The display of a TPA sequence is similar to other Collaboration records, but includes the following:

  • Keywords: TPA;THIRD PARTY ANNOTATION; TPA:experimental TPA;THIRD PARTY ANNOTATION; TPA:inferential
  • The label 'TPA_exp: or TPA_inf:' at the beginning of each Definition Line.
  • PRIMARY field providing the base pair spans of the primary sequences that contribute to the TPA sequence.

Other Features and References are similar to those displayed in other GenBank/EMBL/DDBJ records.

An example of a TPA:experimental is BK000016

An example of a TPA:inferential is BK000554

TPA sequence records are shared by all three Collaboration databases and can be found using typical search methods in EntrezNuc and EntrezProt (ie, submitter name, gene/protein name, Accession Number, etc)

How to Submit TPA Sequence Data

Sequence can be submitted to the TPA database through either BankIt or Sequin:

  • BankIt

    • On the 'Submission type' input page, under Submission Category, choose 'Third Party Annotation'.
    • After the 'Nucleotide' input page, you will be directed to a 'Third Party Annotation' input page.
    • In the appropriate boxes, enter the GenBank accession number(s) of the primary sequence(s) used to assemble or derive your TPA sequence and a brief explanation of the evidence you have to support the new annotation you are presenting.
    • Continue with the standard submission process. Be sure to add all new annotation for your TPA sequence on the 'Features' input page.
    • The submission will be labeled as a TPA sequence and processed accordingly after it is successfully submitted.
  • Sequin

    • Follow standard procedure for Sequin submission.
    • Choose Third Party Annotation from the Sequence Format window under Submission category
    • The Assembly Tracking box will appear with the flatfile display. The primary Accession Number(s) used to assemble/derive the TPA sequence should be entered into this box.
    • Click on Accept; new COMMENT field will appear in the flatfile, which will list the primary sequence Accession Numbers.
    • It is recommended that the submitter note in the email that contains the sequence submission that this is intended for TPA.
  • General Information

    • The entire submitted sequence must be covered by primary sequence data.
    • There is no limit on the number of overlapping/adjoining primary sequences that can be cited for a TPA submission.
    • If sections of a sequence submitted to TPA have been newly determined by the submitter, those sequences (if they are more than 50 nt) must first be submitted to GenBank, processed, and released to the public before they can be cited as primary sequences
    • TPA sequences must cite the same organism as the primary sequence data.

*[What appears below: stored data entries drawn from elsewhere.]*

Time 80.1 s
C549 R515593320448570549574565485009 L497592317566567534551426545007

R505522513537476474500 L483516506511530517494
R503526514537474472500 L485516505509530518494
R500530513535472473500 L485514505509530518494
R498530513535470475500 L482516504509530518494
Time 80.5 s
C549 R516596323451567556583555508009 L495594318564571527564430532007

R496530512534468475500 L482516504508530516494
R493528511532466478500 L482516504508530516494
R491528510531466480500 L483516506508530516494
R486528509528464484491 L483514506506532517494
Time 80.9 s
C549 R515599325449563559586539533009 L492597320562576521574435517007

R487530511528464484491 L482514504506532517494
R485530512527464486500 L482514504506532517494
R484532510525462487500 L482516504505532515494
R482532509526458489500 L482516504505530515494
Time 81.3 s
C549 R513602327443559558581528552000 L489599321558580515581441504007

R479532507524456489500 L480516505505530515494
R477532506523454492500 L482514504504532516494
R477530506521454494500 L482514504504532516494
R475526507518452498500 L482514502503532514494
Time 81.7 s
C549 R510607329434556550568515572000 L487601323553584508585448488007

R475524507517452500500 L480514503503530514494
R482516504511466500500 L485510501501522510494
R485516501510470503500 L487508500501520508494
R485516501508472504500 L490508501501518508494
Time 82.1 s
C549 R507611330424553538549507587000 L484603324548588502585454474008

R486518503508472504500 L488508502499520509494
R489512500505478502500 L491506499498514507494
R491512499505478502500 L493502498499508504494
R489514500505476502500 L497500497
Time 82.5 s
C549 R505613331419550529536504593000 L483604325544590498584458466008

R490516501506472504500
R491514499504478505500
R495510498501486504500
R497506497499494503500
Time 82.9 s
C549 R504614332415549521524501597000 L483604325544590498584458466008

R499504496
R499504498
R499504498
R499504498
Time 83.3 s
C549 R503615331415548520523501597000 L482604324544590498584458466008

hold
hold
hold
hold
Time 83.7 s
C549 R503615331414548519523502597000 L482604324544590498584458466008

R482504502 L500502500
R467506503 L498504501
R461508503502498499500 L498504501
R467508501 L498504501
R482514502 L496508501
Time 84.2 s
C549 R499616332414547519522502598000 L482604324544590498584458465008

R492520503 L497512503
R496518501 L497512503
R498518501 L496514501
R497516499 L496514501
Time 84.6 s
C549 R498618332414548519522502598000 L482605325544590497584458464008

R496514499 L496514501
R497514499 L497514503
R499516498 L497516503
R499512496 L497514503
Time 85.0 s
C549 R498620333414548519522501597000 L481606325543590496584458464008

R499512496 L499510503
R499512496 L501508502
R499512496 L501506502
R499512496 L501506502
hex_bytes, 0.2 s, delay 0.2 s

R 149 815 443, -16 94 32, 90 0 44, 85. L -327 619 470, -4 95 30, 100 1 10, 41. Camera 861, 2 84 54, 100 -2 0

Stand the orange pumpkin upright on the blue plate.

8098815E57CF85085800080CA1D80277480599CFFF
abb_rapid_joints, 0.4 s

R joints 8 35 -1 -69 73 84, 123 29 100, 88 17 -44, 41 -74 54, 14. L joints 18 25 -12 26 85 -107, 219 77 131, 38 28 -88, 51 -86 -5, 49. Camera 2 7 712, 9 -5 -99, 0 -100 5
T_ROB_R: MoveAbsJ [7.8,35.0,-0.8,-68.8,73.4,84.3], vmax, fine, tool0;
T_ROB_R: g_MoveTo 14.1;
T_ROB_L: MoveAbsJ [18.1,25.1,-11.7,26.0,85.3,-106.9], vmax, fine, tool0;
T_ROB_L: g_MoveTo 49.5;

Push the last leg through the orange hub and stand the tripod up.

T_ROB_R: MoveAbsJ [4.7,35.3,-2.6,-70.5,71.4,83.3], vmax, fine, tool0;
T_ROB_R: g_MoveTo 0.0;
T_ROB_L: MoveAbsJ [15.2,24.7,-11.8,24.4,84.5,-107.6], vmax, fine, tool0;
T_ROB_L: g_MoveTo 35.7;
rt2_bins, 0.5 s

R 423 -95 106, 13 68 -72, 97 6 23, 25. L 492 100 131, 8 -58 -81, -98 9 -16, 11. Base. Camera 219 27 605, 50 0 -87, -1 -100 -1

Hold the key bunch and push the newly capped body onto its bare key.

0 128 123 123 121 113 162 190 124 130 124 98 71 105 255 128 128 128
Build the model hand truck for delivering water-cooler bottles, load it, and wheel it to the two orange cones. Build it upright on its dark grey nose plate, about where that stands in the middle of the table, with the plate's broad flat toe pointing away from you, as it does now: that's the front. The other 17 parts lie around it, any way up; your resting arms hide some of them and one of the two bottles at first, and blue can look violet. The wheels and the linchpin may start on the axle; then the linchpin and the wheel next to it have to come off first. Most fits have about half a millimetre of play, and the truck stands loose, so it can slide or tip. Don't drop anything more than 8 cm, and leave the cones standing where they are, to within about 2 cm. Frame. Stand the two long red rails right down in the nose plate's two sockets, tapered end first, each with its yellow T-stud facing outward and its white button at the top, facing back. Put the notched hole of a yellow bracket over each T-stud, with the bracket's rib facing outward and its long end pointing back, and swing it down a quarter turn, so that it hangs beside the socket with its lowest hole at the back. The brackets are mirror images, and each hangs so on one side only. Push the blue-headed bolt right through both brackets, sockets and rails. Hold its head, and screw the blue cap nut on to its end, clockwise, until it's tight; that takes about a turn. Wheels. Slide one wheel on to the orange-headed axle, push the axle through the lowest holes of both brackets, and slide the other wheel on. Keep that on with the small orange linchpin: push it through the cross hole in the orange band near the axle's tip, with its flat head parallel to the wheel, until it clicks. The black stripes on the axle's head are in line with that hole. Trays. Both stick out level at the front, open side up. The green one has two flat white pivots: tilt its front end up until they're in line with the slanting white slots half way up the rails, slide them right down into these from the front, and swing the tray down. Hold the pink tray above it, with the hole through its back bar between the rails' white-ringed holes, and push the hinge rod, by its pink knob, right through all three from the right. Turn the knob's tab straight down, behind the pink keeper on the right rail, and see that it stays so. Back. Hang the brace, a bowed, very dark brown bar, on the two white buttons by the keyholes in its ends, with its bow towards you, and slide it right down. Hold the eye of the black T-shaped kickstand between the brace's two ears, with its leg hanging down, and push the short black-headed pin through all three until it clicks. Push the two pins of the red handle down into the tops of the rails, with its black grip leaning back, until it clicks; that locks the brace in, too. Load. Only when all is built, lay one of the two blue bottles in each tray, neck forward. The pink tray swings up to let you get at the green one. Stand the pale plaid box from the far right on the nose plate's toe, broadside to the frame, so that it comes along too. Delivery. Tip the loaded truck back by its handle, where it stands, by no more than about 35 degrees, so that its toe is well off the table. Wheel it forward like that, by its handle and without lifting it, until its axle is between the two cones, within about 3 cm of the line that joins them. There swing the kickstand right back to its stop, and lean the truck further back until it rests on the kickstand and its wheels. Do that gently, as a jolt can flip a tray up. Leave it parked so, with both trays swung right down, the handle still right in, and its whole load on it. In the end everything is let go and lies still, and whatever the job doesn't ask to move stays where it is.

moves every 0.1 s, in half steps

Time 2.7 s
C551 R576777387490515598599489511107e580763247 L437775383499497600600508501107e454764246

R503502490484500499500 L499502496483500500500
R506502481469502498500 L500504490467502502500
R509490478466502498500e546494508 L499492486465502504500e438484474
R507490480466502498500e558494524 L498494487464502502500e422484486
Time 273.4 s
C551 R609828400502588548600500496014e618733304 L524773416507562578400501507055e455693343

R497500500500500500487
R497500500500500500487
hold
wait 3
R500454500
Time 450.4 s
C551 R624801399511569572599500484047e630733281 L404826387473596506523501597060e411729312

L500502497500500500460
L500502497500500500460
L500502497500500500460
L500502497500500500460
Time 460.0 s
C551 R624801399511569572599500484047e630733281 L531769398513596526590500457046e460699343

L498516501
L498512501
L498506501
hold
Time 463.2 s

    When are TPA sequences released?

    • TPA sequences are held confidential until their Accession Numbers or sequence data and/or annotation appear in a peer-reviewed publication in a biological journal.
    • No sequence accepted for the TPA database will be released to the public until the submitter notifies us of its publication or we determine independently that such information was published.

    What should not be submitted to TPA

    • Synthetic constructs such as cloning vectors that use well characterized, publicly available genes, promoters, or terminators; these should be submitted as synthetic sequences for GenBank .
    • Microsatellites and related types of repeat regions
    • New sequence that updates or changes existing sequence data from another submitter; these should be submitted as new sequences for GenBank .
    • Annotation that has arisen from an automated tool, such as GeneMark, tRNA scan or ORF finder, where no further evidence, experimental or otherwise, is presented for the annotation.
    • Annotation from in vivo, in vitro, or in silico experimentation that will not be submitted for publication in a peer-reviewed journal.